Mechanism

    In a strict sense, circadian rhythms are endogenously generated, although they can be modulated by external cues such as sunlight and temperature. The first endogenous circadian oscillation was observed in the 1700s by the French scientist Jean-Jacques d'Ortous de Mairan who noticed that twenty four hour patterns in the movement of plant leaves continued even when isolated from external stimuli. Circadian rhythms may be defined by three criteria:
i) The rhythm persists in constant conditions (for example constant dark) with a period of about 24 hours
ii) The rhythm period can be reset by exposure to a light or dark pulse
iii)The rhythm is temperature compensated, meaning that it proceeds at the same rate within a range of temperatures.
    The circadian "clock" in mammals is located in the suprachiasmatic nucleus (SCN), a distinct group of cells located in the hypothalamus. Destruction of the SCN results in the complete absence of a regular sleep/wake rhythm. The SCN receives information about illumination through the eyes. The retina of the eyes contains not only "classical" photoreceptors but also photoresponsive retinal ganglion cells. These cells, which contain a newly-discovered photo pigment called melanopsin, follow a pathway called the retinohypothalamic tract, leading to the SCN. It is interesting to note that, if cells from the SCN are removed and cultured, they maintain their own rhythm in the absence of external cues.
    It appears that the SCN takes the information on day length from the retina, interprets it, and passes it on to the pineal gland (a pea-like structure found on the epithalamus), which then secretes the hormone melatonin in response. Secretion of melatonin peaks at night and ebbs during the day.

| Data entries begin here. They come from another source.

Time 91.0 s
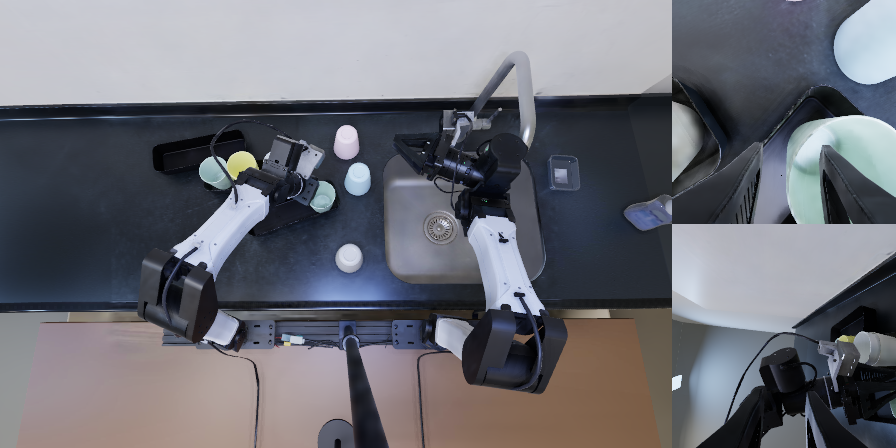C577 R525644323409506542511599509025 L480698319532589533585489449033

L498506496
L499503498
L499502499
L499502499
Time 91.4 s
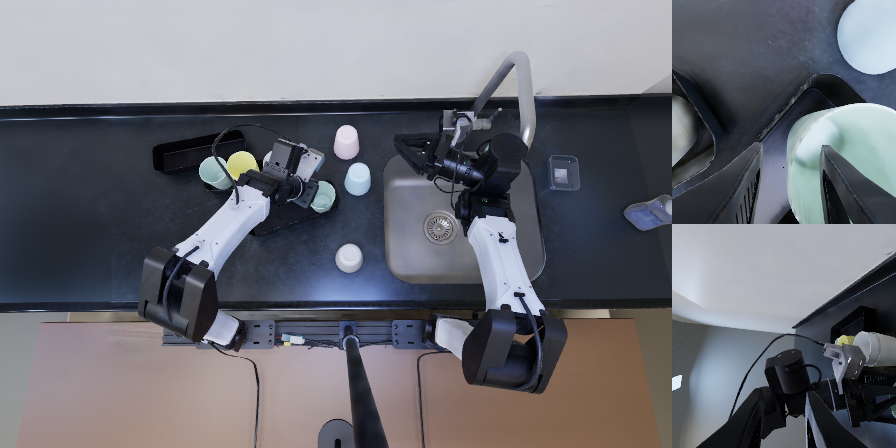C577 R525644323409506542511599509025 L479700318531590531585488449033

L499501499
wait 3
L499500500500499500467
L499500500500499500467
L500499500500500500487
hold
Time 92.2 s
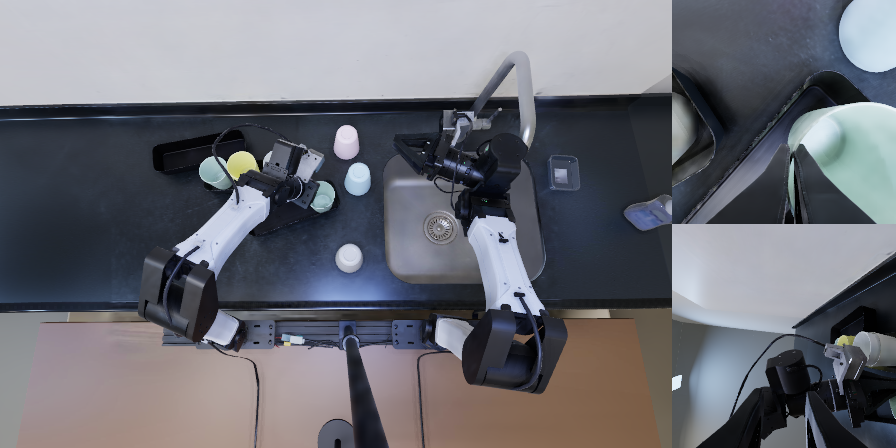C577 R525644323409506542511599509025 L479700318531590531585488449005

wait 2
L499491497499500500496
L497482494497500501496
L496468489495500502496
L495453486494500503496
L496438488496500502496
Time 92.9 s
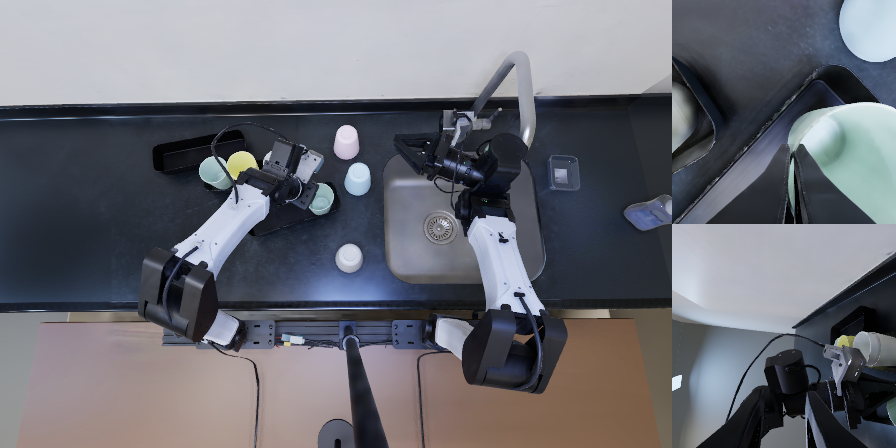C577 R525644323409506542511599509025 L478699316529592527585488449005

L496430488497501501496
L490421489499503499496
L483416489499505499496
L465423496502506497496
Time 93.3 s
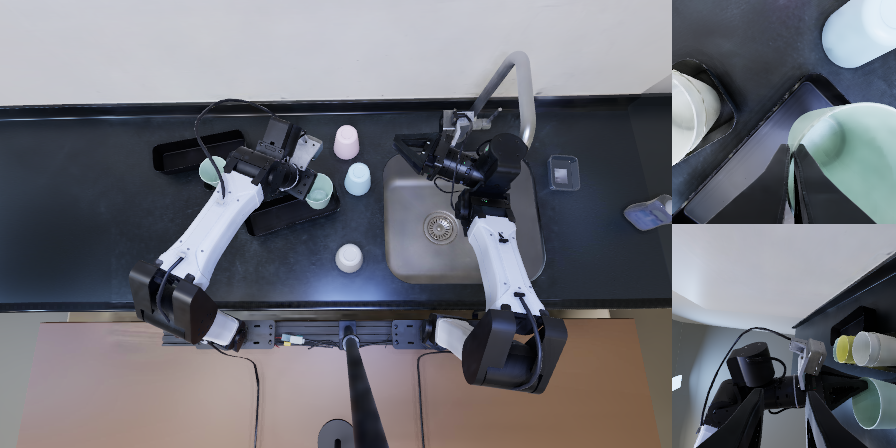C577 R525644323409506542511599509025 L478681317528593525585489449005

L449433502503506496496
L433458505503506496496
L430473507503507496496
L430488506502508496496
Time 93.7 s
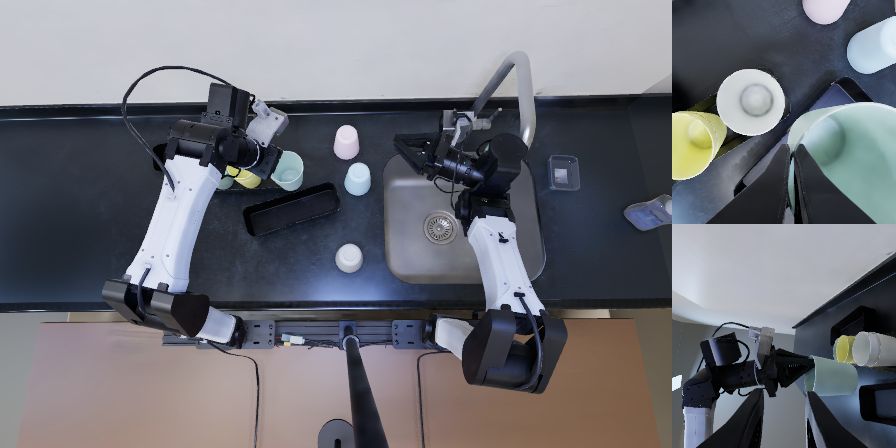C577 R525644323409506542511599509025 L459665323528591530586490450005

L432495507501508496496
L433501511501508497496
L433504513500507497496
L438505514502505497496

    Although biological clocks have been the focus of intensive research over the past four decades, only recently have the tools needed to examine the molecular basis of circadian rhythms become available. Early studies pointed to an area of the brain, the hypothalamus, as the location of the circadian pacemaker in mammals. More recent findings show proteins called cryptochromes, located throughout the body, are also involved in detecting changes in light and setting the body's clock.   
    Genes that code for the clock protein, PER (Period), glow in the head and other body parts of a fruit fly. Researchers made the clocks glow by engineering transgenic strains of flies in which the same genes that illuminate a jellyfish and a firefly's tail are attached to PER. The gene for luciferase, the enzyme that glows intermittently in fireflies, was expressed along with PER to reveal when the clock protein was being produced. Flies were also molecularly altered to brightly mark the clock sites with Green Fluorescent Protein, which glows constantly in jellyfish. 
    The first circadian gene was discovered in 1971 in the fruit fly; a second circadian gene was detected 13 years later. Following these discoveries, however, the search for clock genes in other organisms faltered. Not until 1997 was the first circadian gene found in a mammalian model, the mouse. This discovery immediately accelerated the search for other clock genes, and findings in higher order animals are yielding a consistent picture of the role and function of circadian rhythms in organisms from bacteria to plants to mammals.
    Today, we know the most about the workings of the biological clock in the fruit fly and a peek inside its mechanisms illustrates the complex elegance of the rhythms of life. The fly's clock consists of a core system of four regulatory proteins that interact to give the clock periodicity. The cycle begins when two of these proteins, CLOCK and CYCLE, bind together and increase the production of two other proteins, PER and TIM (Timeless), the levels of which slowly accumulate over time. When enough PER and TIM are made, they inactivate the CLOCK-CYCLE complex, slowing their own production (by negative feedback mechanism) and signaling the end of the cycle.
    Fruit fly clock cycle—interaction of four regulatory proteins, entrained by light, creates the daily rhythm of the fruit fly's clock. The binding of CYCLE and CLOCK turns on genes that make PER and TIM, which accumulate over several hours until they reach levels that turn off CYCLE and CLOCK. This, in turn, slows down the production of PER and TIM, which begins the cycle all over again. 
    Although parts of the puzzle still are missing, discoveries stimulated by this progress are yielding intriguing findings. Proteins such as DBT ("Double-Time") that act to fine tune the mechanism have been identified. Recently, variations have been found in the human Clock gene, which may predispose people to be "early birds" or "night owls" (I've always wondered where the Doyle Owl Reed-lore comes from!). Other research has linked academic and behavior problems in adolescents to irregular sleep patterns.
    Researchers have found that imposing too early school start times on children requires unrealistic bedtimes to allow adequate time for sleeping. Early school start times for adolescents are frequently associated with significant sleep deprivation, which can lead to academic, behavioral, and psychological problems, as well as increased risk for accidents and injuries, especially for teenage drivers. Completing our understanding of biological clockworks will lead to better treatments for diseases affected by circadian rhythm, as well as to methods of coping with disrupted sleep patterns.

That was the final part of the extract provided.